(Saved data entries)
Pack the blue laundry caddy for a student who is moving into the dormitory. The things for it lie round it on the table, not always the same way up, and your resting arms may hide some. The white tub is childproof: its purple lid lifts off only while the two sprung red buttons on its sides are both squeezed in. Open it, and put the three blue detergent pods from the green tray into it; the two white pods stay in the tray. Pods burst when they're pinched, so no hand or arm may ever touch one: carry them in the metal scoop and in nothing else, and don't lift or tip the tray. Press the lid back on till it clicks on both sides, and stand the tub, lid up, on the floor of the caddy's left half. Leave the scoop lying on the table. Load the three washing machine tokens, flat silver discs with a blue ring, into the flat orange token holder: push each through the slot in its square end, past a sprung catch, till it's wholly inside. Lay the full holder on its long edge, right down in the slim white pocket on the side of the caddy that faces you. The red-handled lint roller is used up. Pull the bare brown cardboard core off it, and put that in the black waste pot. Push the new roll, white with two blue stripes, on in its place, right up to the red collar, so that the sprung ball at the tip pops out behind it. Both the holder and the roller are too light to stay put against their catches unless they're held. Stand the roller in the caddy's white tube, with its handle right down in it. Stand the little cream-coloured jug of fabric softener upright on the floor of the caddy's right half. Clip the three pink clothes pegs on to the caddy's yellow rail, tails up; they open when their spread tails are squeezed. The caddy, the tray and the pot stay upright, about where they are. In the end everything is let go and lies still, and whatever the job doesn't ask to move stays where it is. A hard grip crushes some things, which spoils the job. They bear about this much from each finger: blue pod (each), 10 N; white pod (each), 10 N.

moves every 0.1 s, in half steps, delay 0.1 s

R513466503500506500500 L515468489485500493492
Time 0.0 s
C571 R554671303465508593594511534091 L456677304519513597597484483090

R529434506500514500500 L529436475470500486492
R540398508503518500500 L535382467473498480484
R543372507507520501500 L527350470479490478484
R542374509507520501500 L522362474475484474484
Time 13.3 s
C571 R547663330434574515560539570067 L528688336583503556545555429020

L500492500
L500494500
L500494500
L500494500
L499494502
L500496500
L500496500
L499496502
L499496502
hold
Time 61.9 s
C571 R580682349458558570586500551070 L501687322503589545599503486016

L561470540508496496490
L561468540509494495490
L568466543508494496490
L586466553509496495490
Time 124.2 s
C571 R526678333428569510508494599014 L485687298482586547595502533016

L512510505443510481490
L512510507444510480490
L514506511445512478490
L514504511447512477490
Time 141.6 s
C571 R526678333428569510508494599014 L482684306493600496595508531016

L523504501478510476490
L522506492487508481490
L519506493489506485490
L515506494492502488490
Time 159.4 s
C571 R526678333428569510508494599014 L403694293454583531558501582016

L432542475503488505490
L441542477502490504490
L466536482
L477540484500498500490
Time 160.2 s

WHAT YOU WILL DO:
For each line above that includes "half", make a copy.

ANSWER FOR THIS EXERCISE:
Pack the blue laundry caddy for a student who is moving into the dormitory. The things for it lie round it on the table, not always the same way up, and your resting arms may hide some. The white tub is childproof: its purple lid lifts off only while the two sprung red buttons on its sides are both squeezed in. Open it, and put the three blue detergent pods from the green tray into it; the two white pods stay in the tray. Pods burst when they're pinched, so no hand or arm may ever touch one: carry them in the metal scoop and in nothing else, and don't lift or tip the tray. Press the lid back on till it clicks on both sides, and stand the tub, lid up, on the floor of the caddy's left half. Leave the scoop lying on the table. Load the three washing machine tokens, flat silver discs with a blue ring, into the flat orange token holder: push each through the slot in its square end, past a sprung catch, till it's wholly inside. Lay the full holder on its long edge, right down in the slim white pocket on the side of the caddy that faces you. The red-handled lint roller is used up. Pull the bare brown cardboard core off it, and put that in the black waste pot. Push the new roll, white with two blue stripes, on in its place, right up to the red collar, so that the sprung ball at the tip pops out behind it. Both the holder and the roller are too light to stay put against their catches unless they're held. Stand the roller in the caddy's white tube, with its handle right down in it. Stand the little cream-coloured jug of fabric softener upright on the floor of the caddy's right half. Clip the three pink clothes pegs on to the caddy's yellow rail, tails up; they open when their spread tails are squeezed. The caddy, the tray and the pot stay upright, about where they are. In the end everything is let go and lies still, and whatever the job doesn't ask to move stays where it is. A hard grip crushes some things, which spoils the job. They bear about this much from each finger: blue pod (each), 10 N; white pod (each), 10 N.
moves every 0.1 s, in half steps, delay 0.1 s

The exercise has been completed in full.